The rabbi went on to explain that people feel that Judaism is a religion, but it’s actually a special relationship with G-d. He wanted to show us that G-d is directly involved in the day-to-day grind of all his creatures, even in the slightest of ways. G-d did not create the world and then leave it to run on its own. Rather, he takes interest and care in every one of us.

He called it hashgachah; I call it “love taps”. Whatever it may be, I was skeptical – at first.

I spent the next two weeks writing one thing down per day – and I was amazed at what I had found. Things that I would have dismissed before as luck or coincidence, such as getting a taxi at the exact moment that I needed one, or finding money in my pocket right after realizing that I’d left my wallet at home, were suddenly illuminated in a whole new way. It certainly opened my eyes to this blind spot in my life, and helped feel G-d’s direct presence in everything I did.

In fact, having this tool in my back pocket helped me one afternoon, years later. I remember it clearly. On that day, my sister-in-law gave birth to a baby girl. Her entire family decided to come to town for Shabbos to celebrate the occasion. Everyone wanted to join together to celebrate the simchah, despite the fact that she herself would still be in the hospital. My mother-in-law looked at me and asked if I could help cook that Shabbos meal – for over 15 adults!

I jumped at the opportunity – perhaps too soon, because I wasn’t exactly sure how I would manage it. I had a six month old myself, was in school, and held two jobs. It was just one of those times in life where I had to step up and make it work.

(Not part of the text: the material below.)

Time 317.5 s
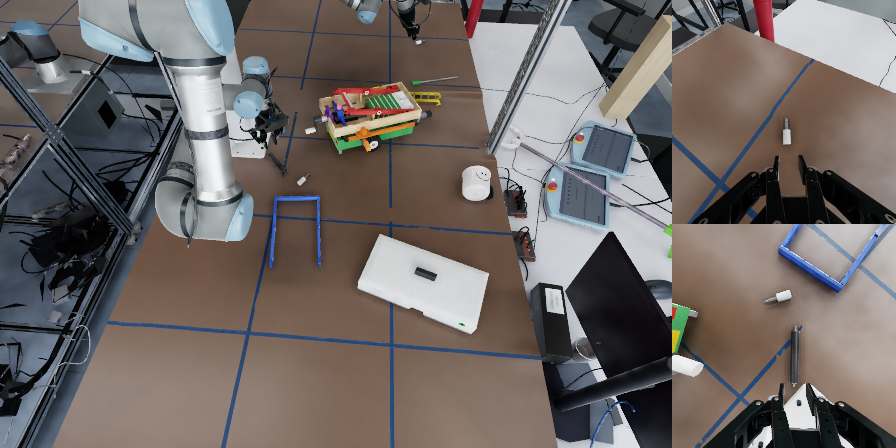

I remember walking back from the market in Queens, NY with my baby in a baby carrier. I was racing back to my apartment with an old fashioned pushcart and each arm loaded up with two oversized grocery bags apiece as my baby cooed all the while. I was not doing this easily or gracefully, and I arrived home completely overwhelmed and very unsure of how I was going to pull it all together. Suddenly, I got a call from a friend of mine. Out of nowhere, she said, “Hey Sarah, I was just thinking about you. I’d love to come over and help you prepare for Shabbos. Do you need any help?”

Not only did I have tremendous gratitude towards her and the act of kindness that day, but I also felt a gentle love tap from G-d in that moment. My joy increased because I saw Him at work in my life, and recognized it for what it was on a deeper level.

It is for this reason that every evening at dinnertime, my children and I relate our favorite part of the day, and something we are grateful for. We emphasize our own hashgachah pratit, and it increases our overall gratitude and joy. It also allows us to see that guiding hand, whether keeping our heads from bumping on pews or driving every day in the family car.

When we begin living in a state of gratitude and expand our perspective, it shifts the blind spot out of the periphery, allowing us to see things we couldn’t before. Just like we should always check the blind spot in the car before merging, we should also try to check our spiritual blind spot on a regular basis. If you do, you might just be surprised at what you see.